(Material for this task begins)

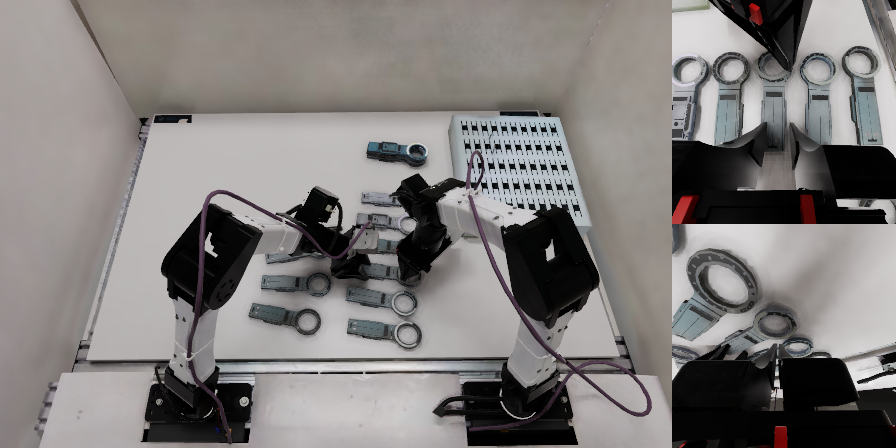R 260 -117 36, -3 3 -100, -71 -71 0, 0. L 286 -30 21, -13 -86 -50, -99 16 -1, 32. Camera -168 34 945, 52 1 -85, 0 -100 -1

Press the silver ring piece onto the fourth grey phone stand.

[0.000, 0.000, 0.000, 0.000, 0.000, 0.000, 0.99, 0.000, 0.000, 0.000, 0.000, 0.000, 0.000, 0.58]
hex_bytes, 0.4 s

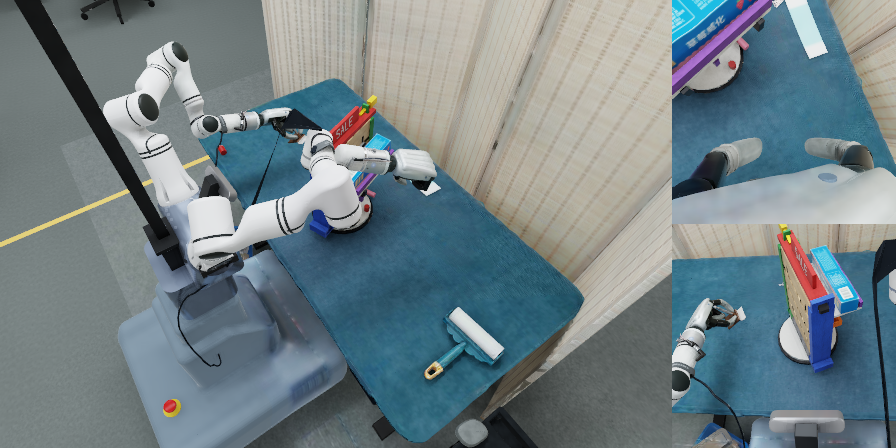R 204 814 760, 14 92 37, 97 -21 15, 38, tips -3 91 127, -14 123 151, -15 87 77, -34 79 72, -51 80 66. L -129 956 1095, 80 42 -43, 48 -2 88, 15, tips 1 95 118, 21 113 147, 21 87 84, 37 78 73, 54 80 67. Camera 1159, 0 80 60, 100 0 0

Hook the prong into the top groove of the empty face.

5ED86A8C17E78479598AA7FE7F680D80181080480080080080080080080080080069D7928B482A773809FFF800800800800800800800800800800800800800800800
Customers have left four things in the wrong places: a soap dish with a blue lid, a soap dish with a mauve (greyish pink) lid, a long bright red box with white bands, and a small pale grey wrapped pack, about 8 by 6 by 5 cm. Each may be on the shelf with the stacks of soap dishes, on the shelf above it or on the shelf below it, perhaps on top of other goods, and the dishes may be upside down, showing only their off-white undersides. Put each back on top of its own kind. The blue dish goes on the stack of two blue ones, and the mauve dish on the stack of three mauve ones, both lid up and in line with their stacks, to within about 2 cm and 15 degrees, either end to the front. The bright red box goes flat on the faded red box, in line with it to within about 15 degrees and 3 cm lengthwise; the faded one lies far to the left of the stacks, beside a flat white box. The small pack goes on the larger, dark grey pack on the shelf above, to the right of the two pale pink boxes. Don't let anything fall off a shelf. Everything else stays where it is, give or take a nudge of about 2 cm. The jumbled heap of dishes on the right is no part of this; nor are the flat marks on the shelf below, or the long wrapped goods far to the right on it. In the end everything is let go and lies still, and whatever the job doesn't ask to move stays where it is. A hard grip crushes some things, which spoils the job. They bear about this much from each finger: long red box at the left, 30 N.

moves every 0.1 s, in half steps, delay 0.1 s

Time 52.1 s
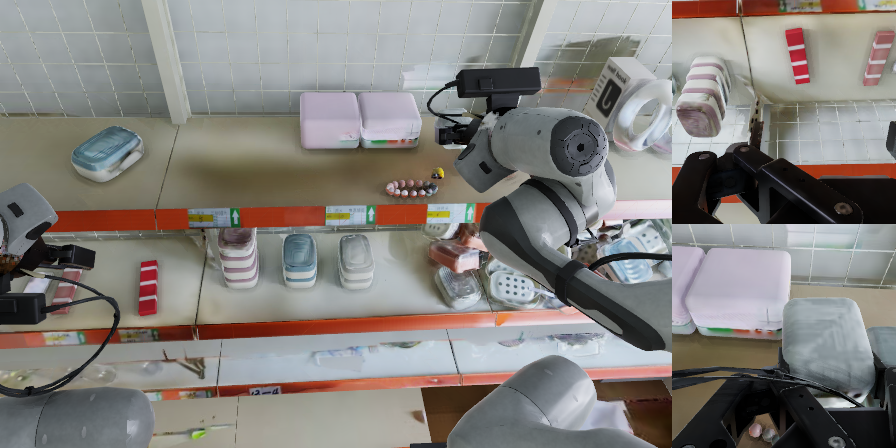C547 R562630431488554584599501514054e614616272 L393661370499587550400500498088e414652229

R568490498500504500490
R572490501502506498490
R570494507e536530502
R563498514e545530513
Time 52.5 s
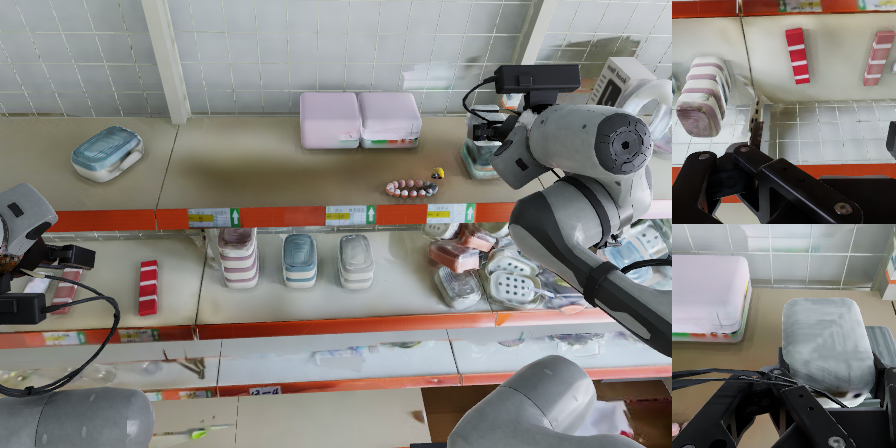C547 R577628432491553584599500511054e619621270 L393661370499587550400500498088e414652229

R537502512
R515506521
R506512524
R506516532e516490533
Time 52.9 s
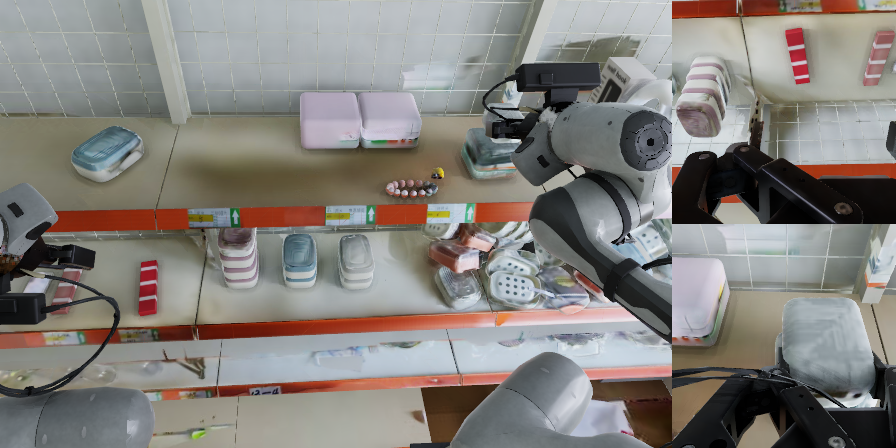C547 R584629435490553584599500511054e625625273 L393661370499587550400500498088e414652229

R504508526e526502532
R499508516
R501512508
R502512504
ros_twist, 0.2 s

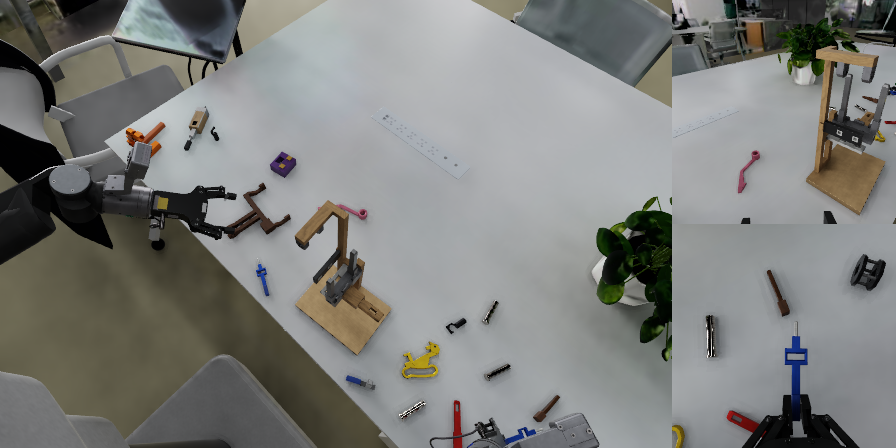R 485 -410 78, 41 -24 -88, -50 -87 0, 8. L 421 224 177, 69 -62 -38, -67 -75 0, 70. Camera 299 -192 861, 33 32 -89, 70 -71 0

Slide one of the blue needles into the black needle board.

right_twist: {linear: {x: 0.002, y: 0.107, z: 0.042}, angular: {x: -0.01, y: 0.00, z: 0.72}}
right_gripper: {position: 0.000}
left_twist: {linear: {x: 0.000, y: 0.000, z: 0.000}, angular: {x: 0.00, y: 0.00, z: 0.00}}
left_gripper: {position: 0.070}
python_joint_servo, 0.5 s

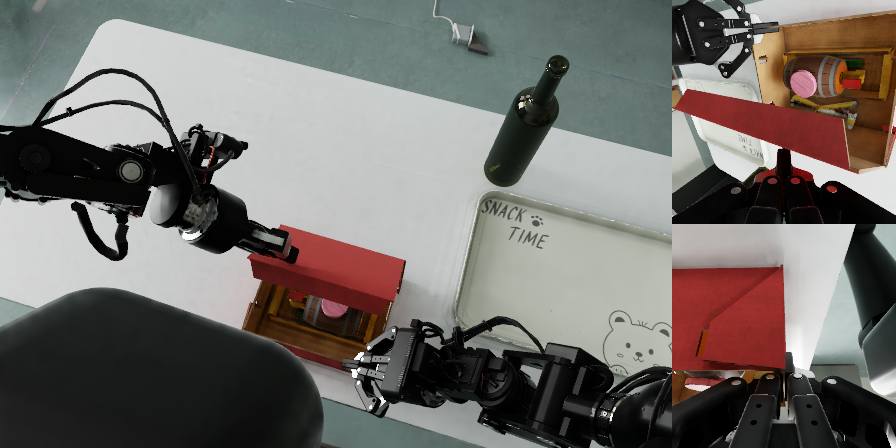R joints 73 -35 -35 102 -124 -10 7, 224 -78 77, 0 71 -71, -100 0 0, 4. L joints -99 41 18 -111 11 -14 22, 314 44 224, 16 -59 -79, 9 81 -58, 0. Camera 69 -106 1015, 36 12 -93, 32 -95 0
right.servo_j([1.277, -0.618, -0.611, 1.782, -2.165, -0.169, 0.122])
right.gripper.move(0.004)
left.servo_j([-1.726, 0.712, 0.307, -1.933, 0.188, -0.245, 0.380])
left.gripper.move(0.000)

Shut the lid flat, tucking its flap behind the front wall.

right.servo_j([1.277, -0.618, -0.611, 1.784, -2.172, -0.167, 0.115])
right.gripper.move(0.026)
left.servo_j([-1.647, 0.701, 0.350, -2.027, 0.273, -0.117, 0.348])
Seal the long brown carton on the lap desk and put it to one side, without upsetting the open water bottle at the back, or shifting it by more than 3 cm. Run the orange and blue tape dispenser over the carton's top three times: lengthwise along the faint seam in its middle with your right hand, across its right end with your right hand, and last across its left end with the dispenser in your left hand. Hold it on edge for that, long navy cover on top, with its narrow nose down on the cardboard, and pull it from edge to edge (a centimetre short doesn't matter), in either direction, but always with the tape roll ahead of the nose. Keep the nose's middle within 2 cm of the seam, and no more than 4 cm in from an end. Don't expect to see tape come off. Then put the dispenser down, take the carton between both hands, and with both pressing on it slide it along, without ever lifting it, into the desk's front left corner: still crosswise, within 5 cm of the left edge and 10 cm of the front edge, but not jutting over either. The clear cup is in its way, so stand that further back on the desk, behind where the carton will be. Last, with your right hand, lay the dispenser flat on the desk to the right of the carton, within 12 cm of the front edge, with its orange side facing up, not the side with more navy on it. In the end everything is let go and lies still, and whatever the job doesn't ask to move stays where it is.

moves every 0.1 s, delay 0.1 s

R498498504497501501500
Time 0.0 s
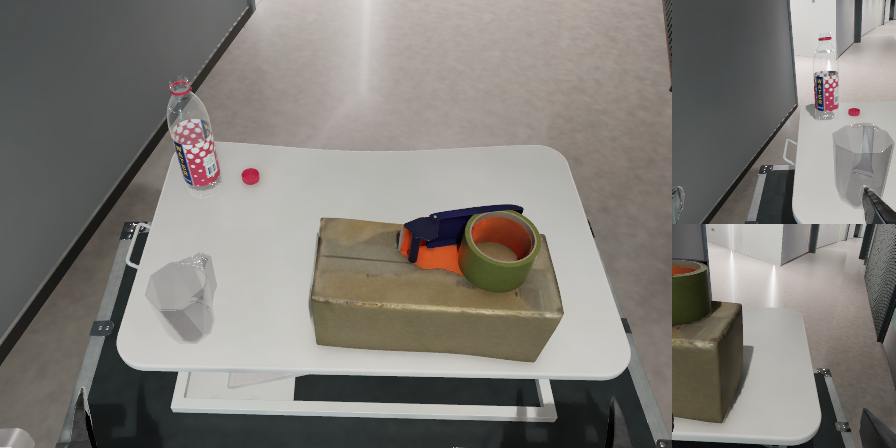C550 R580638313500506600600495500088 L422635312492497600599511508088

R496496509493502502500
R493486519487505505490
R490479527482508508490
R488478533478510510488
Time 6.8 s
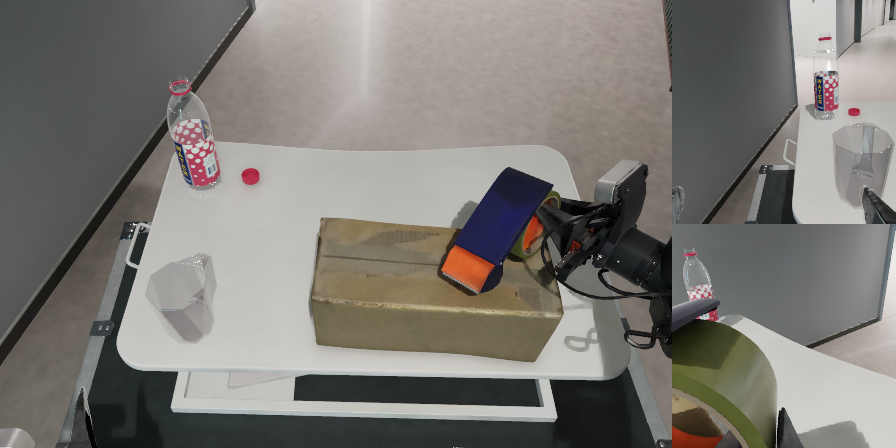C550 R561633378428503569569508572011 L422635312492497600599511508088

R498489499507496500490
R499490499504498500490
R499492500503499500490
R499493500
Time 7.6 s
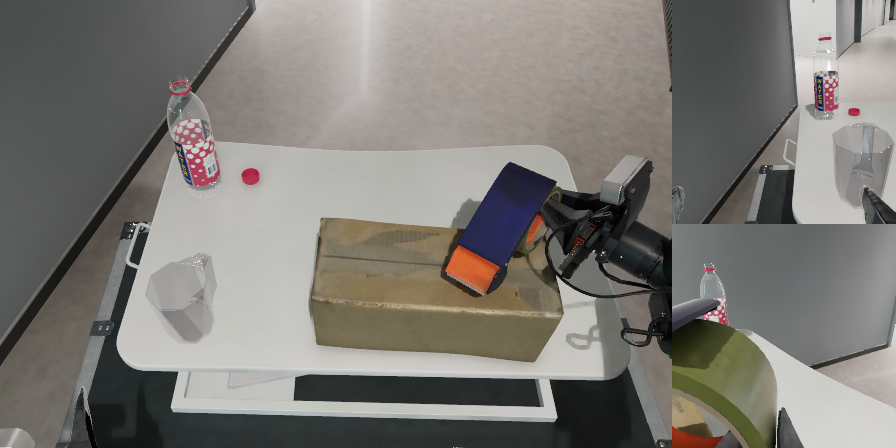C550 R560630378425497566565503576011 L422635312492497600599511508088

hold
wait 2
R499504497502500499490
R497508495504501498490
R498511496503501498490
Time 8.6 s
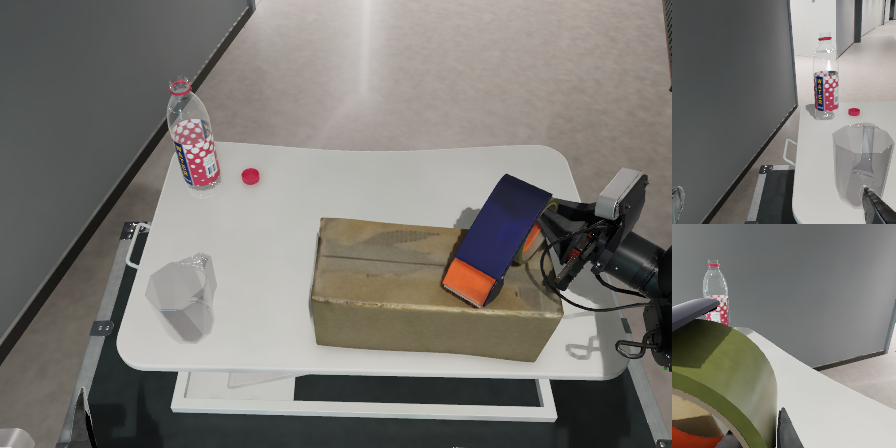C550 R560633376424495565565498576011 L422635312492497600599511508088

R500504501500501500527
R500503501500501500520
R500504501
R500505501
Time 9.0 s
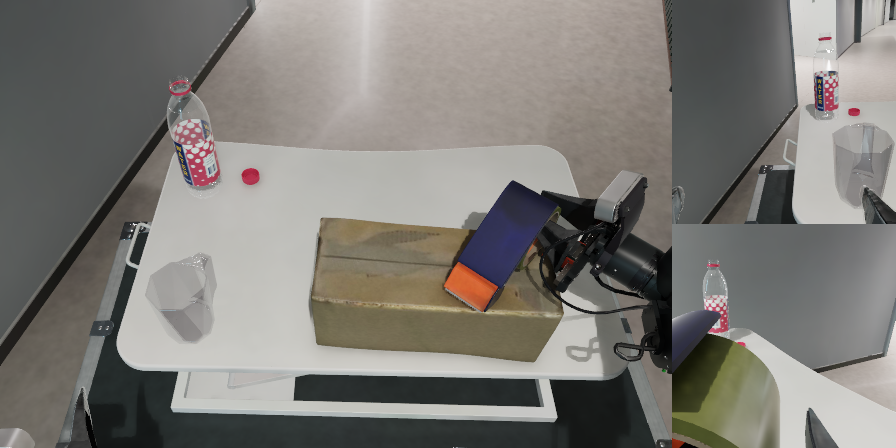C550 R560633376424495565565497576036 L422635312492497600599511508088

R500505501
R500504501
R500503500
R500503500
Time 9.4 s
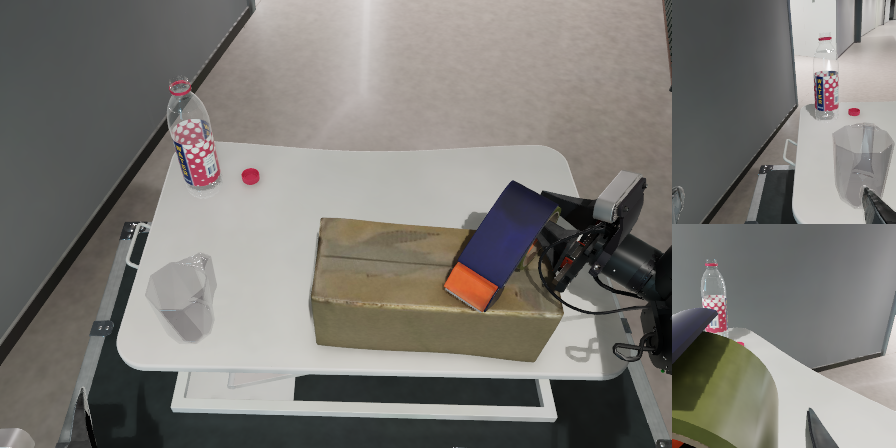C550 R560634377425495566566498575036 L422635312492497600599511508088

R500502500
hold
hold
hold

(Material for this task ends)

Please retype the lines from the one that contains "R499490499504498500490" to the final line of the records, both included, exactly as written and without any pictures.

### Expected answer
R499490499504498500490
R499492500503499500490
R499493500
Time 7.6 s
C550 R560630378425497566565503576011 L422635312492497600599511508088

hold
wait 2
R499504497502500499490
R497508495504501498490
R498511496503501498490
Time 8.6 s
C550 R560633376424495565565498576011 L422635312492497600599511508088

R500504501500501500527
R500503501500501500520
R500504501
R500505501
Time 9.0 s
C550 R560633376424495565565497576036 L422635312492497600599511508088

R500505501
R500504501
R500503500
R500503500
Time 9.4 s
C550 R560634377425495566566498575036 L422635312492497600599511508088

R500502500
hold
hold
hold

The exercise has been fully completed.